Integrate[Cos[θ] Cos[ArcTan[a^2/b^2 Tan[φ]]], {φ, 0, 2π}]


I know that for $a=b$ I should get 0 out of the integral since I would be integrating something of the form $A \cos \phi d\phi$ completely around a circle.

The issue is that the answer for the equation above is: $\frac{4 b^2 \cos (\theta ) \cos ^{-1}\left(\frac{a^2}{b^2}\right)}{\sqrt{b^4-a^4}}$

Which, if I take the limit $a=b$ like this:

Limit[(4 b^2 ArcCos[a^2/b^2] Cos[θ])/Sqrt[-a^4 + b^4], b -> a]


Results in $4 \cos \theta$ which is typically not 0.

It seems like the $\arctan$-$\tan$ combination is messing things up, but I am not sure. Can anybody explain why this happens and how I can get to the correct solution?

[EDIT]

I am already assuming $a>0$, $b>0$ and both $a$ and $b$ to be real.

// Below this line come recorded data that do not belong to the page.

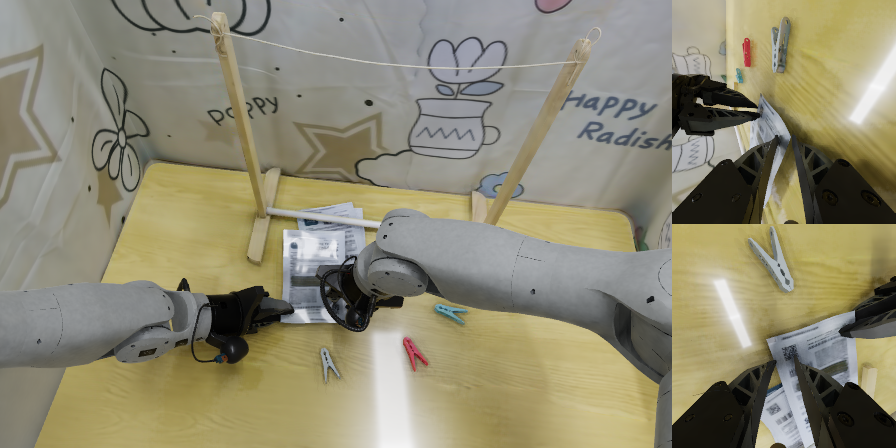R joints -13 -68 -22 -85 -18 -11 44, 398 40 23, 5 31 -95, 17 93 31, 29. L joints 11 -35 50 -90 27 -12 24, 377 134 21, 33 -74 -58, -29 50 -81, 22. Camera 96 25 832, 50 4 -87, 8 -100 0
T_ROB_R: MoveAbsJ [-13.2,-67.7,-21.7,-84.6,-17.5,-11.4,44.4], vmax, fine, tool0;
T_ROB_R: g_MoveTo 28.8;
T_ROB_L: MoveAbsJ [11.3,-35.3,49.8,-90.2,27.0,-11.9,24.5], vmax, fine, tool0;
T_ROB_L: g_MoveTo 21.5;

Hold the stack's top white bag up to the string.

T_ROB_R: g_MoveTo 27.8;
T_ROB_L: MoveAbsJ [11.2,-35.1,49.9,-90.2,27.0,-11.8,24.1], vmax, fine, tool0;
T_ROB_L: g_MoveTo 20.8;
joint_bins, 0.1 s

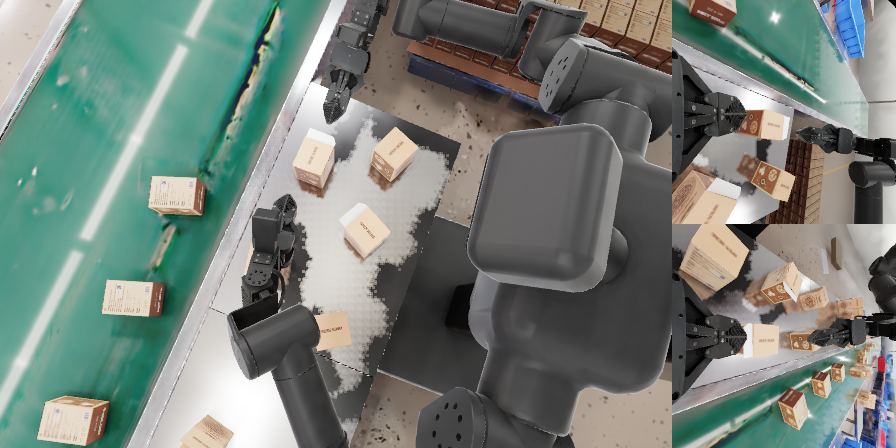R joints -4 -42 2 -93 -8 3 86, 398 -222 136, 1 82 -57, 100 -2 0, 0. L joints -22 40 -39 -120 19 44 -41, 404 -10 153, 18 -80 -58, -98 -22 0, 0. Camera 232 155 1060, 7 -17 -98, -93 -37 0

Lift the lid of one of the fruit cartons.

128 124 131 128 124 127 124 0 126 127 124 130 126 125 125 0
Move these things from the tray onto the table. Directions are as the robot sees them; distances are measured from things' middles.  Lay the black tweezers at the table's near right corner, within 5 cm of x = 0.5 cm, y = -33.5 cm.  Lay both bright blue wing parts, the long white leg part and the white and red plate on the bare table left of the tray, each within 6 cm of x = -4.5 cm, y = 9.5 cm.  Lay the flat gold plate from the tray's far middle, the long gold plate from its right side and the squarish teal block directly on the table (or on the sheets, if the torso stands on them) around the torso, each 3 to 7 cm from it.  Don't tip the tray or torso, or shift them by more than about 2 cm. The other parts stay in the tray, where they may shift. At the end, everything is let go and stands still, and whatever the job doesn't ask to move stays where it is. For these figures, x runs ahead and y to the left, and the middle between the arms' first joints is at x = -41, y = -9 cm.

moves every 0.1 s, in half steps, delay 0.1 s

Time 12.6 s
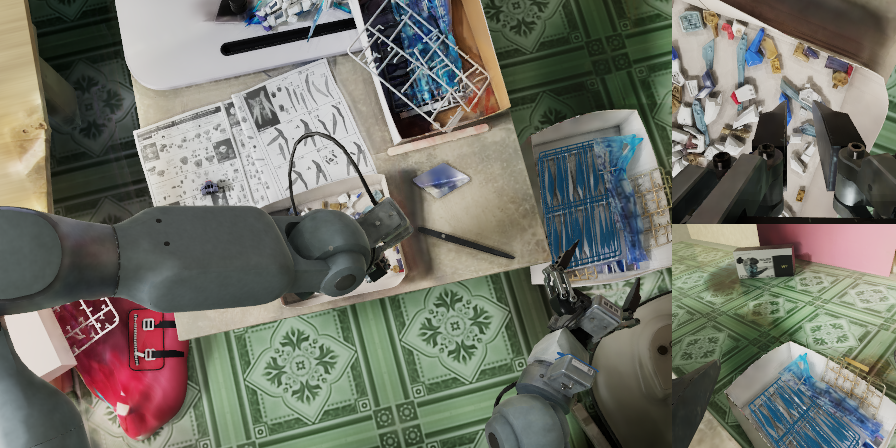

[EDIT 2] I only just fully understood what the comment of @b.gatessucks implies: I need to divide the integral in pieces and take care to shift the phase of $\tan$ appropriately.

[EDIT 3] Physically the meaning of the argument of the $\cos$ looks like this: Where $\tan \psi = \frac{a^2}{b^2} \tan\phi$. So I know that $\psi$ should run from 0 to 360 deg

• What's happening is that Simplify@Cos[ArcTan[ Tan[\[Phi]]]] -> 1/Sqrt[Sec[\[Phi]]^2] so you have a modulus. Mar 21, 2013 at 14:38

Thanks to the comment of @b.gatessucks I have solved the issue by splitting the integral into 3 parts where I shift one part by $\pi$ like this:

$\int_{\frac{\pi }{2}}^{\frac{3 \pi }{2}} \cos (\theta ) \cos \left(\tan ^{-1}\left(\frac{a^2 \tan (\phi )}{b^2}\right)+\pi \right) \, d\phi +\int_0^{\frac{\pi }{2}} \cos (\theta ) \cos \left(\tan ^{-1}\left(\frac{a^2 \tan (\phi )}{b^2}\right)\right) \, d\phi +\int_{\frac{3 \pi }{2}}^{2 \pi } \cos (\theta ) \cos \left(\tan ^{-1}\left(\frac{a^2 \tan (\phi )}{b^2}\right)\right) \, d\phi$

$-\frac{i b^2 \sqrt{b^4-a^4} \cos (\theta ) \left(2 \cosh ^{-1}\left(\frac{a^2}{b^2}\right)-\log \left(-i \left(\frac{a^2}{\sqrt{a^4-b^4}}+1\right)\right)+\log \left(i \left(1-\frac{a^2}{\sqrt{a^4-b^4}}\right)\right)\right)}{2 |a^4-b^4| }$

Taking the limit of $a=b$ in that case correctly evaluates to 0. (In fact, the integral always evaluates to 0, because I integrate a constant value over a closed curve)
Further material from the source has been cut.